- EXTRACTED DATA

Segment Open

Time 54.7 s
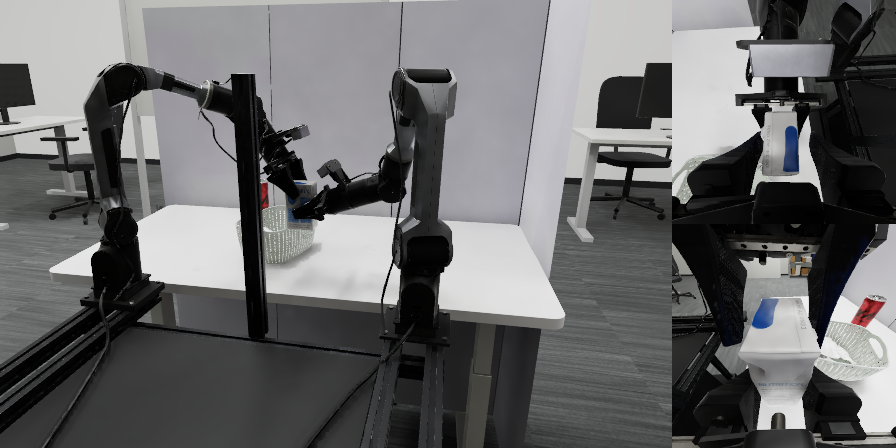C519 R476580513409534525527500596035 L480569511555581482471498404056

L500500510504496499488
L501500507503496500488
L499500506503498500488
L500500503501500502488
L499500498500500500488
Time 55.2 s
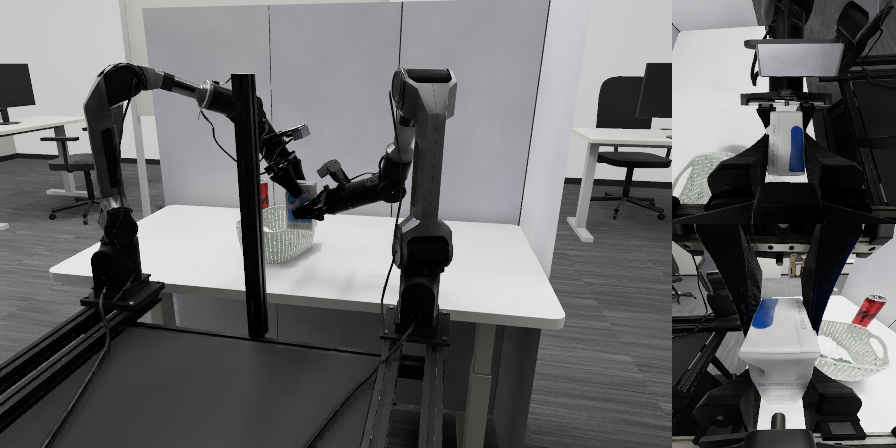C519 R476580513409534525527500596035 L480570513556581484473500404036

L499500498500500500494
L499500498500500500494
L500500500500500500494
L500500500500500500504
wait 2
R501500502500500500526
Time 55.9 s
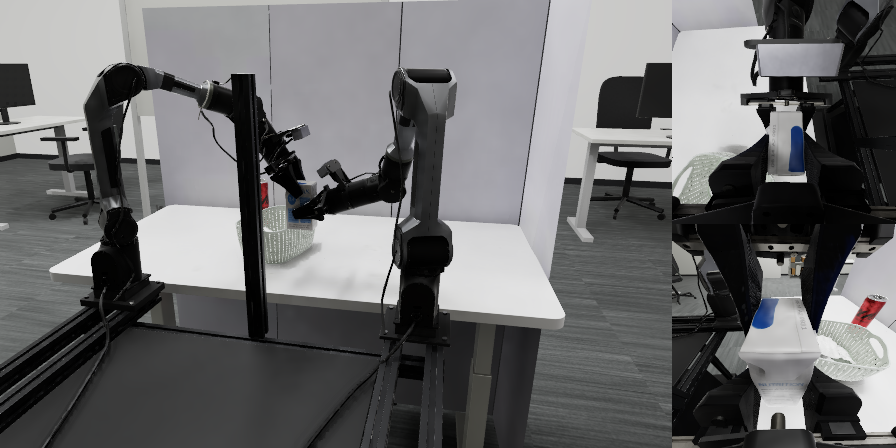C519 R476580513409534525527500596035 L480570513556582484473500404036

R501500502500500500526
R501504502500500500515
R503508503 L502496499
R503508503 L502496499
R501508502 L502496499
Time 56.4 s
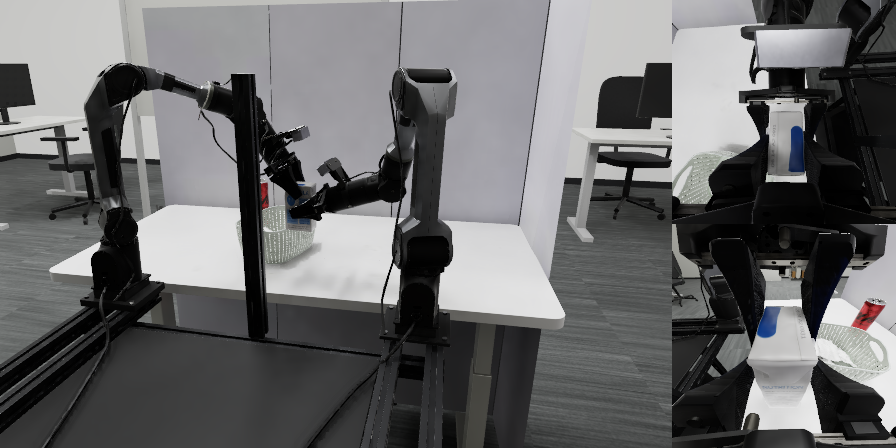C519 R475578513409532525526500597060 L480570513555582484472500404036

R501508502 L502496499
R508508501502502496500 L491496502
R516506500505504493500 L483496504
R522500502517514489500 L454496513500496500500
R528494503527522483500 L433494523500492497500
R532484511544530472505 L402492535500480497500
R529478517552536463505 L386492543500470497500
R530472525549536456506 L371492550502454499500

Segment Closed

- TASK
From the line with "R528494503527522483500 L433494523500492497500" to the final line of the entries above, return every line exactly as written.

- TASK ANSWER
R528494503527522483500 L433494523500492497500
R532484511544530472505 L402492535500480497500
R529478517552536463505 L386492543500470497500
R530472525549536456506 L371492550502454499500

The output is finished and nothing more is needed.